Es treffe auch nicht zu, daß die angespannte Finanzlage des Bundes und die günstige Personalbestandsentwicklung im Bereich der Heeresfliegertruppe eine weitere Inübunghaltung überflüssig mache. In den fliegenden Verbänden bestehe nach wie vor ein empfindliches Fehl an einsatzfähigen Piloten. So hätten bei dem Manöver "Starke Wehr" von 43 flugklaren Hubschraubern des HFlgRgt ... nur 36 besetzt werden können.
Es gebe überdies eine ganze Anzahl von Technikern, die weiterhin in Übung gehalten würden, und zwar auch solche, die nicht ab 1. Oktober 1982 für eine fliegerische Verwendung vorgesehen seien. Auch würden weiterhin Offiziere zur fliegerischen Inübunghaltung verpflichtet, deren Dienstposten nicht in der STAN mit erster oder zweiter ATB/ATN als Luftfahrzeugführer (Hubschrauberführer) bezeichnet seien. So erfordere z.B. die Stellung des stellvertretenden Kommandeurs der LfzTAbt eines HFlgRgt nach ATB/ATN keine Hubschrauberführerqualifikation und trotzdem dürfe sein Stellvertreter als Kommandeur der LfzTAbt ... weiterhin fliegen.

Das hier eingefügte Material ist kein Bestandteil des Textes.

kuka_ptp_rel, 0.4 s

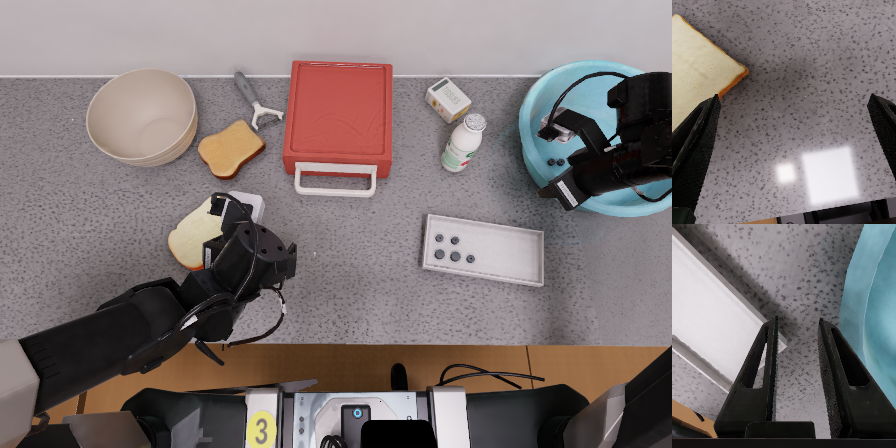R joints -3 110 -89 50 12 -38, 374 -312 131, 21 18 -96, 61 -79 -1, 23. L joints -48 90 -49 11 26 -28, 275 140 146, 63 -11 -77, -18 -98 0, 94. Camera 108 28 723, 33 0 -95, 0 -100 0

Schließlich sei durch die auf dem Erlaß des Heeresamtes - General der Heeresfliegertruppe - vom 21. April 1981 beruhende angefochtene Entscheidung, Luftfahrzeugtechnische Offiziere nicht mehr fliegen zu lassen, eine klare Benachteiligung dieser Offiziere in ihren Laufbahnerwartungen gegenüber denjenigen, die fliegerisch eingesetzt seien, zu erwarten. Für letztere seien erheblich bessere Aufstiegsmöglichkeiten gegeben.

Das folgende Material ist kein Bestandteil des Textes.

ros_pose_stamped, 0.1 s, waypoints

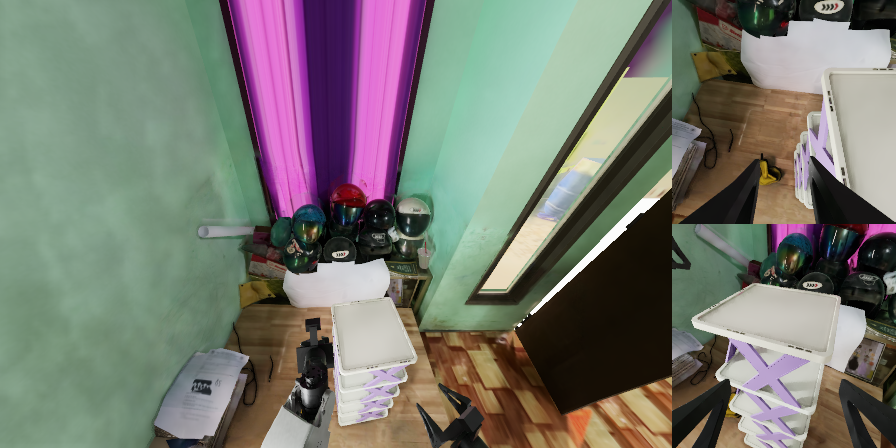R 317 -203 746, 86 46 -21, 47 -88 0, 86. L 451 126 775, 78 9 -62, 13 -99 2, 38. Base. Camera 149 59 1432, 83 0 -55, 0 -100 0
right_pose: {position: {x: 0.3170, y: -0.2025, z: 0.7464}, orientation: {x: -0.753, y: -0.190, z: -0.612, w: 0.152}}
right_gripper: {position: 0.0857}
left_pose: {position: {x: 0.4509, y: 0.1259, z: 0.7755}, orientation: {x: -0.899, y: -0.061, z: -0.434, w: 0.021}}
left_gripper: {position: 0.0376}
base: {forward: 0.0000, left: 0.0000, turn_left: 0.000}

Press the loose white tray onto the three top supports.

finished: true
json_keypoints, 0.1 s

Der Antragsteller beantragt,
den BMVg unter Aufhebung des Bescheides vom 27. Juli 1981 zu verpflichten, ihn weiterhin zur Erhaltung seines fliegerischen Könnens zu verpflichten bzw. zuzulassen,
hilfsweise,
den BMVg zu verpflichten, ihn unter Beachtung der Rechtsauffassung des Senats neu zu verbescheiden.
Der BMVg beantragt,
den Antrag zurückzuweisen.
Er trägt vor, die Entscheidung, den Antragsteller nicht zur Erhaltung des fliegerischen Könnens zu verpflichten, sei angesichts der geänderten Personalsituation bei den Hubschrauberführern, der aktuellen Personalplanung für die Heeresfliegertruppe und der angespannten Finanzlage des Bundes Rechtens. Soweit der Antragsteller in der Vergangenheit fliegerisch eingesetzt worden sei, obwohl er keinen fliegerischen Dienstposten innegehabt habe, habe sich die Notwendigkeit hierzu durch die mehrmaligen in der Heeresfliegertruppe vorgenommenen Umgliederungen ergeben, die jeweils auch mit einer Erhöhung des Solls an Hubschrauberführern verbunden gewesen seien. Um das Fehl an Piloten auszugleichen, habe man auch auf diejenigen Hubschrauberführer zurückgreifen müssen, die keinen fliegerischen Dienstposten innegehabt hätten.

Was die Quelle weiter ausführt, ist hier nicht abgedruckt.